The Flight Engineer paused for a moment and grinned down at him.
“No, there isn’t a thing, thanks,” he said. “Glad to have you two aboard for company. These ferrying jobs are pretty dry. I’m just about to rustle up some coffee, and a sandwich or two. Can I interest you?”
“Oh, quite!” Freddy Farmer said, and beamed. “I say, that would be splendid. This American air, you know, makes me frightfully hungry quite often.”
“Quite often, he says!” Dave groaned. “He really means no more than twenty-four hours a day. You don’t happen to have a whole cow aboard for him to nibble on, do you, just as a little snack in between his regular meals? But I could go for a cup of java. Here, let me give you a hand with the business.”
Dave scrambled up on his feet and followed the Flight Engineer past the flare chute compartment and further aft to the bomber’s galley. They had the little electric stove going in nothing flat, and it was not long after that before the pleasing aroma of coffee was mingling with the one hundred and one equally pleasant (to pilots) smells inside the bomber. Freddy sliced bread and Dave buttered it, and the Flight Engineer got out the various things to put in between the buttered slices. It was when he was cutting the first sandwich cornerwise that he suddenly straightened up and sniffed.

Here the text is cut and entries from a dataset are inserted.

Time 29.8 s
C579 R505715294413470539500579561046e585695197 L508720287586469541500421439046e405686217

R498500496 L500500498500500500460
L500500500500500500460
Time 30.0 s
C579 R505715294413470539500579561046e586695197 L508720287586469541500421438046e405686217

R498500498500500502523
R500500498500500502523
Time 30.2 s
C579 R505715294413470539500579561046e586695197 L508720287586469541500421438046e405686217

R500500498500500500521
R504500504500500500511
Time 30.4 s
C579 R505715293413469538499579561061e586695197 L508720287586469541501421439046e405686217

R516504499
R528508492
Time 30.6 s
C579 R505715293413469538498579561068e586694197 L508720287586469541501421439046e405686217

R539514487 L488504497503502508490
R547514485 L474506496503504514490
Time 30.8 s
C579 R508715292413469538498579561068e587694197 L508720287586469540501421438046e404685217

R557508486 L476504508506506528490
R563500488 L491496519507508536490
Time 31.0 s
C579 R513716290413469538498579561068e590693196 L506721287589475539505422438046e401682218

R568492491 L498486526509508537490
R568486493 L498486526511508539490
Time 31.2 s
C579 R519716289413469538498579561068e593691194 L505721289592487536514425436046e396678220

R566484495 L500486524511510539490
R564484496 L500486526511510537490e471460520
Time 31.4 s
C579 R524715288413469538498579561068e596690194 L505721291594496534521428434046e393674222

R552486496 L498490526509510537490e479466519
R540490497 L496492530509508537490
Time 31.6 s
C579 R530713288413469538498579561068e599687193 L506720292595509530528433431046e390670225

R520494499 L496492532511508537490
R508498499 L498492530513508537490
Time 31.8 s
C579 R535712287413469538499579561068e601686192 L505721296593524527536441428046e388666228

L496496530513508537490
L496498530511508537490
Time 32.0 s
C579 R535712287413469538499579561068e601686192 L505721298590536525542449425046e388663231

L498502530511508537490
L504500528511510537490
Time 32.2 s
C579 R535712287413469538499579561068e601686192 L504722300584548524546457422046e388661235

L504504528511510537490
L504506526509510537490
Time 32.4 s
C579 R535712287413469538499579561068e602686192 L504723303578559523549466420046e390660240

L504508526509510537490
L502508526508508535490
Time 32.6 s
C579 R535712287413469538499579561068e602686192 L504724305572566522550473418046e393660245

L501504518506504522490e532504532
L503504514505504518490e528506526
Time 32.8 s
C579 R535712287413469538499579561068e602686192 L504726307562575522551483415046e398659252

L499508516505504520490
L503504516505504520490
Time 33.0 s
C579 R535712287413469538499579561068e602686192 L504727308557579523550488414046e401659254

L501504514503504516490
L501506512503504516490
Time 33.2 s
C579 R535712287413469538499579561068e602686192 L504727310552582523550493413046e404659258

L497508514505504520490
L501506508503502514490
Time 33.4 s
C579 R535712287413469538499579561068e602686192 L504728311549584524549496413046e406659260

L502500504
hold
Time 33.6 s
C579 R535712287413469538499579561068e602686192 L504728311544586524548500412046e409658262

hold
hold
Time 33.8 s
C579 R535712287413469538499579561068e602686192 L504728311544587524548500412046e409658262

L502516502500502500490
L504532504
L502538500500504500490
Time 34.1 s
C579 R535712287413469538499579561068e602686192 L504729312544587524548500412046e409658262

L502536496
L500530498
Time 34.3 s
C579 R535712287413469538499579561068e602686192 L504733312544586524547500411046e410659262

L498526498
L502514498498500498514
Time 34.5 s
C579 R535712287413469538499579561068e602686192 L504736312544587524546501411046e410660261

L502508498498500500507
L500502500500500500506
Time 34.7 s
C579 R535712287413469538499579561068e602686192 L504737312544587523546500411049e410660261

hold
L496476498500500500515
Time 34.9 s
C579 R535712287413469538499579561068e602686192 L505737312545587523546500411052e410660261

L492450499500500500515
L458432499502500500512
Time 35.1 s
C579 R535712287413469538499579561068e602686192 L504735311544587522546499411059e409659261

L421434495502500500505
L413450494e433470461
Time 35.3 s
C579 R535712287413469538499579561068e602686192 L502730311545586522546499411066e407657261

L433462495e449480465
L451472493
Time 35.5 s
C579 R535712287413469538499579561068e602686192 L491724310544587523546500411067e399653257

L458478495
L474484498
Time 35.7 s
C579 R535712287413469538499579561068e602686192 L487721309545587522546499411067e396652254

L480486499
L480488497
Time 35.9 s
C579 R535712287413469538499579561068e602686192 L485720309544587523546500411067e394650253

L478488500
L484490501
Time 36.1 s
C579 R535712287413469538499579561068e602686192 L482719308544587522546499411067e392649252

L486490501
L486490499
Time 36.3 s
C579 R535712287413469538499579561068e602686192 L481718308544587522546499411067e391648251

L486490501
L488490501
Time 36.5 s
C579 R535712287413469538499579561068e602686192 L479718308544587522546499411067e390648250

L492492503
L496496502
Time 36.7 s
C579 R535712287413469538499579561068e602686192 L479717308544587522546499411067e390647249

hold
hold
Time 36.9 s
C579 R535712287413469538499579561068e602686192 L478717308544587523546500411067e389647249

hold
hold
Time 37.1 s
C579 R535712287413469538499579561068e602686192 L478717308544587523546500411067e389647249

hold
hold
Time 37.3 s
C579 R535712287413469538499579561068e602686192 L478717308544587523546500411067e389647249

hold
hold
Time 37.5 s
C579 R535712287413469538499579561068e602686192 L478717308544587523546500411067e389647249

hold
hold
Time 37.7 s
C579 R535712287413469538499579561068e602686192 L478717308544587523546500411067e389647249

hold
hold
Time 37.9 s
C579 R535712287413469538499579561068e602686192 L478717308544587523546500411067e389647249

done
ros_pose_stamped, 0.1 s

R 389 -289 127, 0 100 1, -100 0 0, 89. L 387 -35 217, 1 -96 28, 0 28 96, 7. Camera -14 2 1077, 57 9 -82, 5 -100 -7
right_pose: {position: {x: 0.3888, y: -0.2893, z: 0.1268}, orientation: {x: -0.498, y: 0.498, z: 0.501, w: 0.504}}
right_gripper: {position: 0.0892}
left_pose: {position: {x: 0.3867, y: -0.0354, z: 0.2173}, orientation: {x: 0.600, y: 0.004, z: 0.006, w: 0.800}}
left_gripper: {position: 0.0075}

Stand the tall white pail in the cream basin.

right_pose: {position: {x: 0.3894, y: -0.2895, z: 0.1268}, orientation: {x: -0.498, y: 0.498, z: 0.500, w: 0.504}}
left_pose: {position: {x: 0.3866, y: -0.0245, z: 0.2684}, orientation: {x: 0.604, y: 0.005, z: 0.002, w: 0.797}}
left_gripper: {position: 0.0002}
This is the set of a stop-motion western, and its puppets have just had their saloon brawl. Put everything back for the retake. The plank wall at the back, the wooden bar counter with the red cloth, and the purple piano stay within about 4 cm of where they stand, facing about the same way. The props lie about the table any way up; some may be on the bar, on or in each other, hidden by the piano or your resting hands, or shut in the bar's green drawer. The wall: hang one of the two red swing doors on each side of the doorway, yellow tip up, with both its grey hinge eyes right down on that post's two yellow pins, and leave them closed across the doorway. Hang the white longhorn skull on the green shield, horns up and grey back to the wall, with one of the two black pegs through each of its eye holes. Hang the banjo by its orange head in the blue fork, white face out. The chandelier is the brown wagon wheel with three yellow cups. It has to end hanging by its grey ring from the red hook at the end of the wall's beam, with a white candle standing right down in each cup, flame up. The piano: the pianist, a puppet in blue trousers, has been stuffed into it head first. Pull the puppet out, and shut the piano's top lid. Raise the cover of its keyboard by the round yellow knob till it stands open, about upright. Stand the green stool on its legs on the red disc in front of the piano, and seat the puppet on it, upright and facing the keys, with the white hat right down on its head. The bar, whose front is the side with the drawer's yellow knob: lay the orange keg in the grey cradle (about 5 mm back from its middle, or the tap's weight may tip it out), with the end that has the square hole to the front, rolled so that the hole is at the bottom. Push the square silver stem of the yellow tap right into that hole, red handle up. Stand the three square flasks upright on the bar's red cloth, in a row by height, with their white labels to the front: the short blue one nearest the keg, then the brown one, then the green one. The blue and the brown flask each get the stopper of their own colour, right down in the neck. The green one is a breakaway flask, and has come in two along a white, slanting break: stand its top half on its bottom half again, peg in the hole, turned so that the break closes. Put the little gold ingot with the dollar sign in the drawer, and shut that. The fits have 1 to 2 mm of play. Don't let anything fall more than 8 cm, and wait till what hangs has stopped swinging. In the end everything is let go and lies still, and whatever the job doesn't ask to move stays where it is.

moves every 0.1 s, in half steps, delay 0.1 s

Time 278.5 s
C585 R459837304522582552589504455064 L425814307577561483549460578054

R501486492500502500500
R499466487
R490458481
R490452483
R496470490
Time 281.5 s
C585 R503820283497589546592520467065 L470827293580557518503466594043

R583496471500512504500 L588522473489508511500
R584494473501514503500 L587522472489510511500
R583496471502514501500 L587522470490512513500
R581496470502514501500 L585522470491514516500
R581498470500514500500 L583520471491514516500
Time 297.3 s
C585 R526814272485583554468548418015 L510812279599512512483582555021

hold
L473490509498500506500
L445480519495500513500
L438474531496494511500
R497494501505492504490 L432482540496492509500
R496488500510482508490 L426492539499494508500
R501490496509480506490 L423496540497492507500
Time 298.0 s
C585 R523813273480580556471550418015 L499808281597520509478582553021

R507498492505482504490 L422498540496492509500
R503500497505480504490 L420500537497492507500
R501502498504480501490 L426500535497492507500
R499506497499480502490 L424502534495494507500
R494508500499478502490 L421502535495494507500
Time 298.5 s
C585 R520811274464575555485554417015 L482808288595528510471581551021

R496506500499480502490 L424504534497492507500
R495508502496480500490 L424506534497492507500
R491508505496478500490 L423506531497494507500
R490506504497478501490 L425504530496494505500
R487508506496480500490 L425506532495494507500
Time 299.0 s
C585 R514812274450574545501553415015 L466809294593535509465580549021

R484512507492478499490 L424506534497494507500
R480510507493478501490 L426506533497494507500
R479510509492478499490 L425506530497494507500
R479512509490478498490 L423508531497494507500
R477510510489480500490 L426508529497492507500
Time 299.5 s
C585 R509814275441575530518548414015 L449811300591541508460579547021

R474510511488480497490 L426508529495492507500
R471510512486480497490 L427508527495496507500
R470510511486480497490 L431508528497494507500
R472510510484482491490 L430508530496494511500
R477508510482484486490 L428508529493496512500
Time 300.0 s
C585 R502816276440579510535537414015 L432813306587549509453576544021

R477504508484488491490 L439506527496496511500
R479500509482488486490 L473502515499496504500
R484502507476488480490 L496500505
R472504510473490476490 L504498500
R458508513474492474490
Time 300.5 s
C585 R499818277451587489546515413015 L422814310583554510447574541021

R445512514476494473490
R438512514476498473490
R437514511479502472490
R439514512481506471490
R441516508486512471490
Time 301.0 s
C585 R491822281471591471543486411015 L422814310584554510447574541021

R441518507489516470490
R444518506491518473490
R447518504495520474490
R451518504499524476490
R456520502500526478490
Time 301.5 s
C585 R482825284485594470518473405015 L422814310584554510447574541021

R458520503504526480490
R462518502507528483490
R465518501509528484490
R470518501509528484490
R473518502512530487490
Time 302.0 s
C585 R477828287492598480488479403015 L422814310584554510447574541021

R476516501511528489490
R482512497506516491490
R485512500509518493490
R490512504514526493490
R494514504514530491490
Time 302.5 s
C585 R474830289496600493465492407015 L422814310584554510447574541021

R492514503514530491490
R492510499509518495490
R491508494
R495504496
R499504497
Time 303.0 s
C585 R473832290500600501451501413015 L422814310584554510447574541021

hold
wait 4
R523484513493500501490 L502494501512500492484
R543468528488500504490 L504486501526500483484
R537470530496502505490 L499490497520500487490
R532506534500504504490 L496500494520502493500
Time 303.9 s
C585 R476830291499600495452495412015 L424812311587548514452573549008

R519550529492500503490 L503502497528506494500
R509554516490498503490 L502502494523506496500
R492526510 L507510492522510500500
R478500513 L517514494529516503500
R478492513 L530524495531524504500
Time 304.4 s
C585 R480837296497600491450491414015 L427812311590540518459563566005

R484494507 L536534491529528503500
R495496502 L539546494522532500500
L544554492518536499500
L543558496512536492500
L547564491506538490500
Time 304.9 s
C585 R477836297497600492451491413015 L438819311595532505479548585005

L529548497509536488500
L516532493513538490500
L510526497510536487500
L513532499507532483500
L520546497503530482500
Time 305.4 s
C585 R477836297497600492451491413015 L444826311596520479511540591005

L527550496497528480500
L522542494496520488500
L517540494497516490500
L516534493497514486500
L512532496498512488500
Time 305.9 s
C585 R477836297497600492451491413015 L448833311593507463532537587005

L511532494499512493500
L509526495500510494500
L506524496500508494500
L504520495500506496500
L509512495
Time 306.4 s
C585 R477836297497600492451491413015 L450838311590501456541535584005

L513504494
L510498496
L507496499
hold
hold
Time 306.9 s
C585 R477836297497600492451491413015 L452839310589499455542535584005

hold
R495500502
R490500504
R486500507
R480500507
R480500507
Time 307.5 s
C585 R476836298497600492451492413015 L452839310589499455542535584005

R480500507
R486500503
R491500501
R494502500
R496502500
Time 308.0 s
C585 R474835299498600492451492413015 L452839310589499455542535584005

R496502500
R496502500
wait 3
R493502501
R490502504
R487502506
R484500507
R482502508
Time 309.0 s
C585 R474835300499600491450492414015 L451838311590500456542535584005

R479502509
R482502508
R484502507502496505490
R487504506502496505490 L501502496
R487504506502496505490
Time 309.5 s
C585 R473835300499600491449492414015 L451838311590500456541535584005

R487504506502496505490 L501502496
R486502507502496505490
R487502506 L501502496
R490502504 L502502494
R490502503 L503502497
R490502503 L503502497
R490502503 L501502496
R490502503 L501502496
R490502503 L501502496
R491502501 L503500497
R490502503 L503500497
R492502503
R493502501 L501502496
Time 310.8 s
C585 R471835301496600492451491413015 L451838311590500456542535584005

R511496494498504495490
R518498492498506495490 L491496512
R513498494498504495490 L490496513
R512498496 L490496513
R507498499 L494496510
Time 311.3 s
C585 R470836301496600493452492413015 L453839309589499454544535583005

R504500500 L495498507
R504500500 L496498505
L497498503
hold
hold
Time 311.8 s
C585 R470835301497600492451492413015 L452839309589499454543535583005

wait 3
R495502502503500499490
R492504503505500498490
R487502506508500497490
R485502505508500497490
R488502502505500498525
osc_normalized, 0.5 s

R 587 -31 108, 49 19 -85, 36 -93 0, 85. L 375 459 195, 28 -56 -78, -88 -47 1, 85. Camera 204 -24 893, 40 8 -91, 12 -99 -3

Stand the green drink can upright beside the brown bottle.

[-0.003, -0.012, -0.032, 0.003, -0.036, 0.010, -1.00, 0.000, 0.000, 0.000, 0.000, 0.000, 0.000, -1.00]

“What’s that smell, or is it my imagination?” he asked.
“I smell nothing but nice things to eat,” was Freddy Farmer’s reply to the question.
Dave didn’t make any reply for a moment. He sniffed hard and was suddenly conscious of a very strange smell in his nose. And it didn’t come from the cook stove, either. He tried to identify the smell, but the best he could do was to guess it was burning rubber, or the smell of scorched paint.
“I get something,” he grunted, and turned to look forward. “It smells something like—”
The last froze on Dave’s lips, and for a second or two he couldn’t move, let alone speak. Just forward at the front end of the flare compartment a tiny thread of yellowish smoke was seeping out under a locker door. Even as he stared a tongue of blue-white flame licked out. And there was instantly a hissing sound in the inside of the bomber.